For a slower pace, retreat inland for rural tranquillity, quaint antiques villages, pristine springs and miles of clover-green pastures.


Tampa Bay & Southwest Florida


To drive southwest Florida's Gulf Coast is to enter an impressionistic watercolor painting: first, there is the dazzling white quartz sand of its barrier-island beaches, whose turquoise waters darken to silver-mantled indigo as the fiery sun lowers to the horizon. Later, seen from the causeways, those same islands become a phosphorescent smear beneath the inky black night sky.

The Gulf Coast's beauty is its main attraction, but variety is a close second: from Tampa to St Petersburg to Sarasota to Naples, there is urban sophistication and exquisite cuisine. There are secluded islands, family-friendly resorts and Spring Break–style parties.

Here, Salvador Dalí's melting canvases, Ringling's Venetian Gothic palace and Chihuly's tentacled glass sculptures fit perfectly – all are bright, bold, surreal entertainments to match wintering manatees, roseate spoonbills, open-mouthed alligators and the peacock-colored, sequined costumes of twirling trapeze artists.

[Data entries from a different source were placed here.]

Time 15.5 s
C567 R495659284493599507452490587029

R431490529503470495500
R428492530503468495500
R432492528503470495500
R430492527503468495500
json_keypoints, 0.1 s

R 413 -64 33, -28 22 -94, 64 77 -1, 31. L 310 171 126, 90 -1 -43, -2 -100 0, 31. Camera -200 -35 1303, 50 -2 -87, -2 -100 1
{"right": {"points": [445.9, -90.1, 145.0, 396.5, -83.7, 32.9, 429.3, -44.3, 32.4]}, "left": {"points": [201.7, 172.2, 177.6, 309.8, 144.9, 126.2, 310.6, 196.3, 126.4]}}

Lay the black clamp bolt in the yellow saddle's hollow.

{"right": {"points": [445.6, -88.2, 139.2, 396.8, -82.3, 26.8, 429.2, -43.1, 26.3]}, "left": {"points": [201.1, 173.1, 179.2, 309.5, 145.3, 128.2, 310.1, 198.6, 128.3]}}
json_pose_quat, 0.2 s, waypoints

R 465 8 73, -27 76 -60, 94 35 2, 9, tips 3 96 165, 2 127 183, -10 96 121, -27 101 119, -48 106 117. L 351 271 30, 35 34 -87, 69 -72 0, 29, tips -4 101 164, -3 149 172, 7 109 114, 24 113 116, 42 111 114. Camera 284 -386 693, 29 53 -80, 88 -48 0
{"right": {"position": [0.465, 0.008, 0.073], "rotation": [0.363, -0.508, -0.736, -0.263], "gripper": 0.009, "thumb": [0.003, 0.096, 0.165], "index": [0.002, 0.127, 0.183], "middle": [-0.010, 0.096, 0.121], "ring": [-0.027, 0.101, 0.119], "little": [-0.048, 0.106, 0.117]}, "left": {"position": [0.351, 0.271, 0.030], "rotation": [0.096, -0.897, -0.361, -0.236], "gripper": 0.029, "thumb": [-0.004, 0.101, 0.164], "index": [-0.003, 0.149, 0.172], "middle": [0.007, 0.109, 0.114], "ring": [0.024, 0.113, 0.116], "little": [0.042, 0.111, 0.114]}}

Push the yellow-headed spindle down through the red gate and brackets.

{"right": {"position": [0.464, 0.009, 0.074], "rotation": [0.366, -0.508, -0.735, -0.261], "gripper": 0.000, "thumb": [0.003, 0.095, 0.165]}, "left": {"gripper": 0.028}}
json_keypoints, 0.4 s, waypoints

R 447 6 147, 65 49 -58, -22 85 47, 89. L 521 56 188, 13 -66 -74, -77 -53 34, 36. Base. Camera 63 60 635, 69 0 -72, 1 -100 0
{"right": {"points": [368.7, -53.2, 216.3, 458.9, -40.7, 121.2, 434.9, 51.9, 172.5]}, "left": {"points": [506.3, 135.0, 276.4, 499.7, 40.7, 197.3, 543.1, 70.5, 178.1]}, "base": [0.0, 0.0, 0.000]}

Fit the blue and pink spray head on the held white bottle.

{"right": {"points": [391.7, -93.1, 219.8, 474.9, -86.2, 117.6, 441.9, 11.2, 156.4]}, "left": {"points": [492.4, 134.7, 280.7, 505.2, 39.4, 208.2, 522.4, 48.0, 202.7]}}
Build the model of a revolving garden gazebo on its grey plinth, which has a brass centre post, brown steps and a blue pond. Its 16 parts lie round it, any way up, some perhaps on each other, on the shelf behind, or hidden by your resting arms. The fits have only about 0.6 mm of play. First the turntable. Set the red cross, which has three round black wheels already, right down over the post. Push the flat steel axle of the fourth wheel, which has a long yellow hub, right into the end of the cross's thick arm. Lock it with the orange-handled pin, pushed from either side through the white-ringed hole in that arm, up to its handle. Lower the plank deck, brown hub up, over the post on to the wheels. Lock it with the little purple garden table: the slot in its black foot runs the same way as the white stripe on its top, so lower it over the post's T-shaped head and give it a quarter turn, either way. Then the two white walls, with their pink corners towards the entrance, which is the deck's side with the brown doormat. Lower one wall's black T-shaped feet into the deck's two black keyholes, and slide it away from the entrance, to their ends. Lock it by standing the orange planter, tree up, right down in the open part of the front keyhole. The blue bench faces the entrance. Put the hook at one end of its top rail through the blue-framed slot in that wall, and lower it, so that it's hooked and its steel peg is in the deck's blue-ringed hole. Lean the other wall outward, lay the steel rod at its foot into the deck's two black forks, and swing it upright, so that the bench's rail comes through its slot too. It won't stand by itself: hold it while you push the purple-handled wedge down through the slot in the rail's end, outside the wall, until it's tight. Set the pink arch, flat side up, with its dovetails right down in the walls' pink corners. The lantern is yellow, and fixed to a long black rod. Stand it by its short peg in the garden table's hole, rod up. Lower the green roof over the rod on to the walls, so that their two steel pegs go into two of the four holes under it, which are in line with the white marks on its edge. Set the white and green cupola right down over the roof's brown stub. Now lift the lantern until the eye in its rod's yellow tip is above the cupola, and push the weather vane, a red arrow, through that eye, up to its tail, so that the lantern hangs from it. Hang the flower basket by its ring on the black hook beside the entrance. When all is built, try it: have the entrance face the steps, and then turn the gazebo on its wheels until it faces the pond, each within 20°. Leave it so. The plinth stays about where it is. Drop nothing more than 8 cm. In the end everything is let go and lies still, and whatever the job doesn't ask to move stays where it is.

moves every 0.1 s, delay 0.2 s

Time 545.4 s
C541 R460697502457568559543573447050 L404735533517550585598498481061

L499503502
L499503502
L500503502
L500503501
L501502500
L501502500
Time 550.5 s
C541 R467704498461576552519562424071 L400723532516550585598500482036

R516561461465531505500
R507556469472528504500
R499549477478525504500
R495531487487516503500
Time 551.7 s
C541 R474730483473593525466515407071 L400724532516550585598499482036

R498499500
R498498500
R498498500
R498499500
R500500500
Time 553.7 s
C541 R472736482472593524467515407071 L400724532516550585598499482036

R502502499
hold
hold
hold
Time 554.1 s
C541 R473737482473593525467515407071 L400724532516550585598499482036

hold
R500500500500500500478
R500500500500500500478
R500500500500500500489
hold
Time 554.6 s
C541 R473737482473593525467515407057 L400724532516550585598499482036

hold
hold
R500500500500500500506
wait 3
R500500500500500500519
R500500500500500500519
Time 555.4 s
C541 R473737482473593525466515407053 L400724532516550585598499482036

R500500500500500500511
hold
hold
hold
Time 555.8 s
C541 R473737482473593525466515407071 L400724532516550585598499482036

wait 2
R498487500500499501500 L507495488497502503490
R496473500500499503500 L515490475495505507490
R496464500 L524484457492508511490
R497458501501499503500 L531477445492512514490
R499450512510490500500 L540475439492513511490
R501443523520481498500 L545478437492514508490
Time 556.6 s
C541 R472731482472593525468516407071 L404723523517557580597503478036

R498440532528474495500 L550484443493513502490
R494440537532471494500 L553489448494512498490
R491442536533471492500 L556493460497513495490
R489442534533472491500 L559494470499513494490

AMid-Feb–mid-Apr Peak season, ideal weather, high prices. Best for camping, hiking, manatees.


The Panhandle


Take the best bits of the Deep South – friendly ('howdy y'all!') people, a molasses-slow pace, oak-lined roads and fried green tomatoes – then add sugar-white beaches, clear natural springs and bountiful seafood and you're beginning to conjure up the magnificent, diverse and highly underrated Florida Panhandle: so overlooked in the bigger Florida picture that we almost want to keep it to ourselves.

Dig your toes into the endless miles of impossible white sands and azure waters of the Gulf Coast, gallery-hop in pretty Pensacola with its surprising wealth of history and understated class, fish the primeval Steinhatchee, explore the rugged wilderness of St Vincent Island and be sure to bunker down for some slow, balmy nights in charming Apalachicola. Too chilled? Head on over to gaudy Panama City Beach and suck down Jell-O shots with the spring-breakers.

Consider it road-trip heaven.

AMar & Apr Spring-breakers descend upon the gulf to party.